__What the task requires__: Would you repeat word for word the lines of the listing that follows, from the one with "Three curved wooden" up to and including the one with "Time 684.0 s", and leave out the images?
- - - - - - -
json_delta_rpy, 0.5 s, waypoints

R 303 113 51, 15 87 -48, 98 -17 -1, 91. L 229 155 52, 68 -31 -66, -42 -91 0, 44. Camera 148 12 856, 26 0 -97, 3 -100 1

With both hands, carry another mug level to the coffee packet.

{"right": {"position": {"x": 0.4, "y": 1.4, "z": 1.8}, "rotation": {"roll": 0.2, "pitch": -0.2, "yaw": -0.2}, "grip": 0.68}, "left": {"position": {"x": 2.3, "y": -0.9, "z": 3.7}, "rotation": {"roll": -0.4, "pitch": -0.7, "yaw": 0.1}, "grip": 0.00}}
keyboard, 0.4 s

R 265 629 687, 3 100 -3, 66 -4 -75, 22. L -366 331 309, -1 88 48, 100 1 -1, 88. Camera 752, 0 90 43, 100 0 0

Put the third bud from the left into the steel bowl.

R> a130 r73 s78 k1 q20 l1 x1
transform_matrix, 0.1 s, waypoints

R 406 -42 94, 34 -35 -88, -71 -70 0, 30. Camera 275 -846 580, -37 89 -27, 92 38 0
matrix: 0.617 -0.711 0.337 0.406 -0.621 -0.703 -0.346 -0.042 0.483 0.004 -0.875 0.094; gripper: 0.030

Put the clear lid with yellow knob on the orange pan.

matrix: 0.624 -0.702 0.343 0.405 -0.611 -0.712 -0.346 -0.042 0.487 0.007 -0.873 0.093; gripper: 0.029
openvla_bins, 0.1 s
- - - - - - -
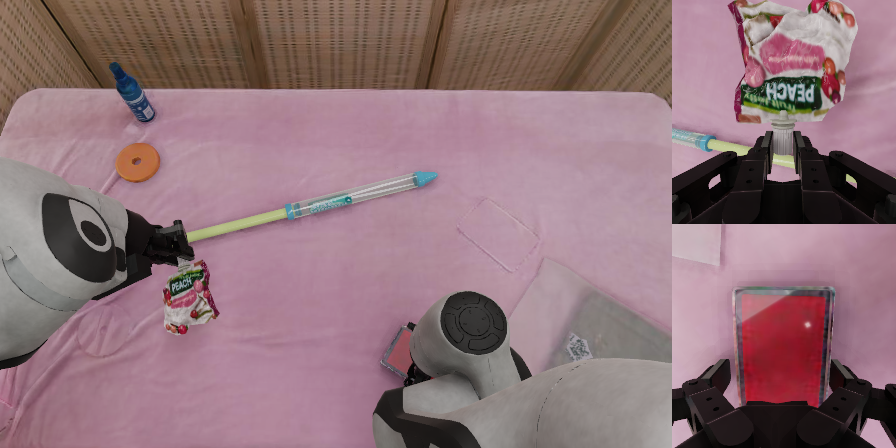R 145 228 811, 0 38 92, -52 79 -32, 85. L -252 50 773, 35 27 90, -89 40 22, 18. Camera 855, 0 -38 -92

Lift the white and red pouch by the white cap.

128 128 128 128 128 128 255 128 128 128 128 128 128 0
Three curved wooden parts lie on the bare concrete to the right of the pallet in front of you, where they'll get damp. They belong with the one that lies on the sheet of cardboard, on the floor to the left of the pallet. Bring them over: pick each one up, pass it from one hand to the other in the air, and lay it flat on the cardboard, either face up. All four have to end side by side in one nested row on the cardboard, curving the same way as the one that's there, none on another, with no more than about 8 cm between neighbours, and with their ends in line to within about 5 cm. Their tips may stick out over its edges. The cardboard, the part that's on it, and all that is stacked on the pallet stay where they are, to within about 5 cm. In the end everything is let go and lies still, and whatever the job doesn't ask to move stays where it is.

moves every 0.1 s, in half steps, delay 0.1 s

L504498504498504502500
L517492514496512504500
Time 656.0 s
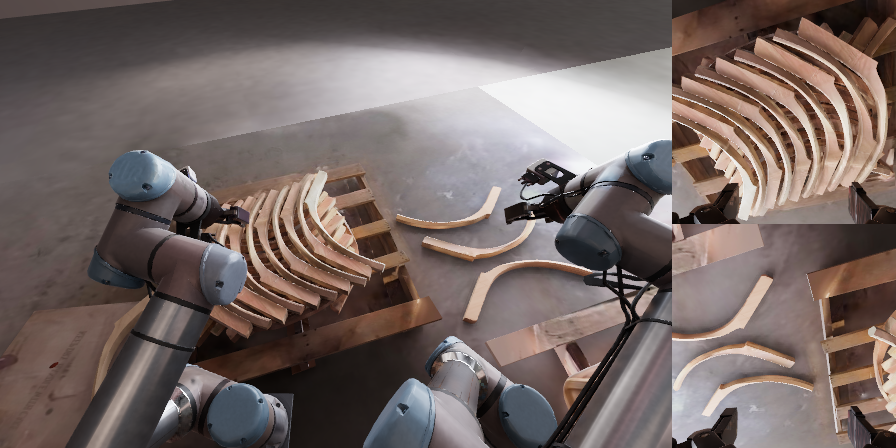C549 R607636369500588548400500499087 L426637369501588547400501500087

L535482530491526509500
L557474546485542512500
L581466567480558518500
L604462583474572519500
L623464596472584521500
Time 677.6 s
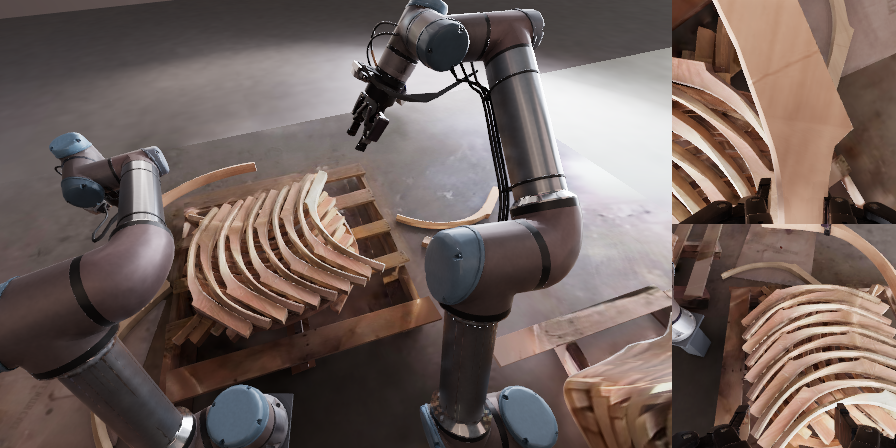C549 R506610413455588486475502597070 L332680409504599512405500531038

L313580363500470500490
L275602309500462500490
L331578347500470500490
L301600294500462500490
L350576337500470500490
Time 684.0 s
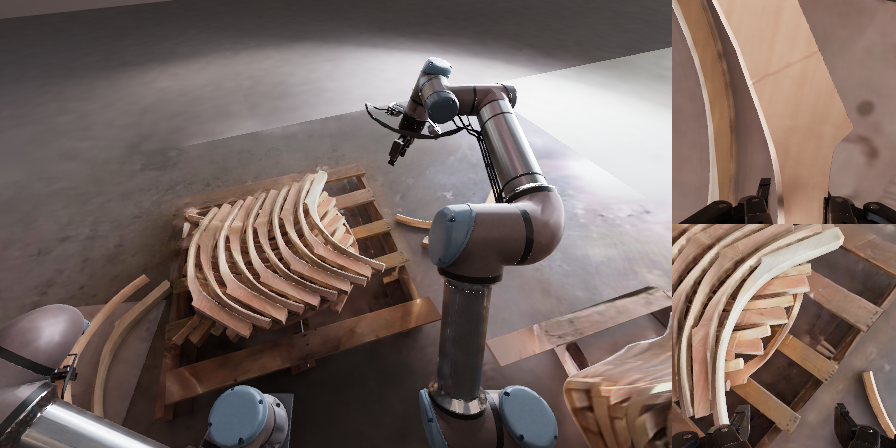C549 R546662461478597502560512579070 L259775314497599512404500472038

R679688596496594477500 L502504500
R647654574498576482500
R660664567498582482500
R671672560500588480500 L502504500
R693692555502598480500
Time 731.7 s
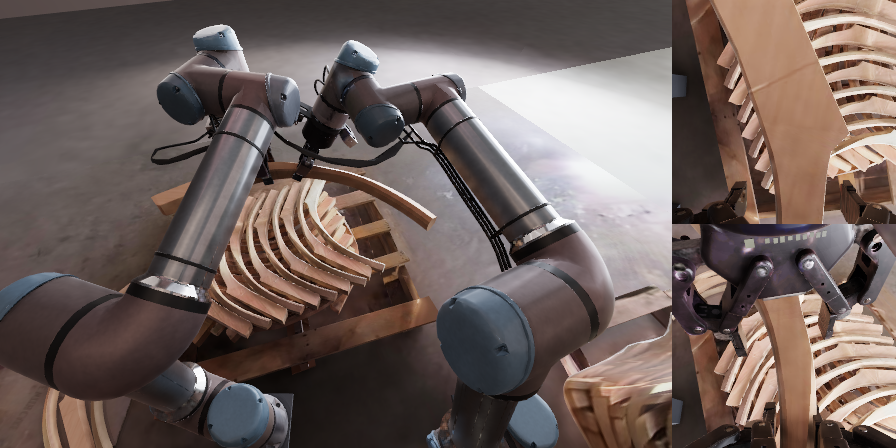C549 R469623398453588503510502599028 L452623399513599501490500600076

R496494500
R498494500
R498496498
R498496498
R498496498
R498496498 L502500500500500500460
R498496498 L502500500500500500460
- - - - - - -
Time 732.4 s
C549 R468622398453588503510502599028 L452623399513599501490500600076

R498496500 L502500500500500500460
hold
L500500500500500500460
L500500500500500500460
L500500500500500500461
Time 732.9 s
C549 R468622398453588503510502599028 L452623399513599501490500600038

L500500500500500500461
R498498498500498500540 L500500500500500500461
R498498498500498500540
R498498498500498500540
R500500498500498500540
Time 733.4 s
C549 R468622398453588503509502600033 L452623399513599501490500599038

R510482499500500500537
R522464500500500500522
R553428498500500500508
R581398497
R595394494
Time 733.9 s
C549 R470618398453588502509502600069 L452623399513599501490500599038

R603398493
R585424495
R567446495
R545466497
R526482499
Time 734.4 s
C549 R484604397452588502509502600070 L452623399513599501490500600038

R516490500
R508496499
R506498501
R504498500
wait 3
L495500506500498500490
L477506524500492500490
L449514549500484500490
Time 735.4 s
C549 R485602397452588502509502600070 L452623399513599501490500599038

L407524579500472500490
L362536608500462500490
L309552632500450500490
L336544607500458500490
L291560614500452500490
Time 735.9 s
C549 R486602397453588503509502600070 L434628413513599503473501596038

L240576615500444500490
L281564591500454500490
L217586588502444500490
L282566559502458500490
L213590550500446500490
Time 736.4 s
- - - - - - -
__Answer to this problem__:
Three curved wooden parts lie on the bare concrete to the right of the pallet in front of you, where they'll get damp. They belong with the one that lies on the sheet of cardboard, on the floor to the left of the pallet. Bring them over: pick each one up, pass it from one hand to the other in the air, and lay it flat on the cardboard, either face up. All four have to end side by side in one nested row on the cardboard, curving the same way as the one that's there, none on another, with no more than about 8 cm between neighbours, and with their ends in line to within about 5 cm. Their tips may stick out over its edges. The cardboard, the part that's on it, and all that is stacked on the pallet stay where they are, to within about 5 cm. In the end everything is let go and lies still, and whatever the job doesn't ask to move stays where it is.

moves every 0.1 s, in half steps, delay 0.1 s

L504498504498504502500
L517492514496512504500
Time 656.0 s
C549 R607636369500588548400500499087 L426637369501588547400501500087

L535482530491526509500
L557474546485542512500
L581466567480558518500
L604462583474572519500
L623464596472584521500
Time 677.6 s
C549 R506610413455588486475502597070 L332680409504599512405500531038

L313580363500470500490
L275602309500462500490
L331578347500470500490
L301600294500462500490
L350576337500470500490
Time 684.0 s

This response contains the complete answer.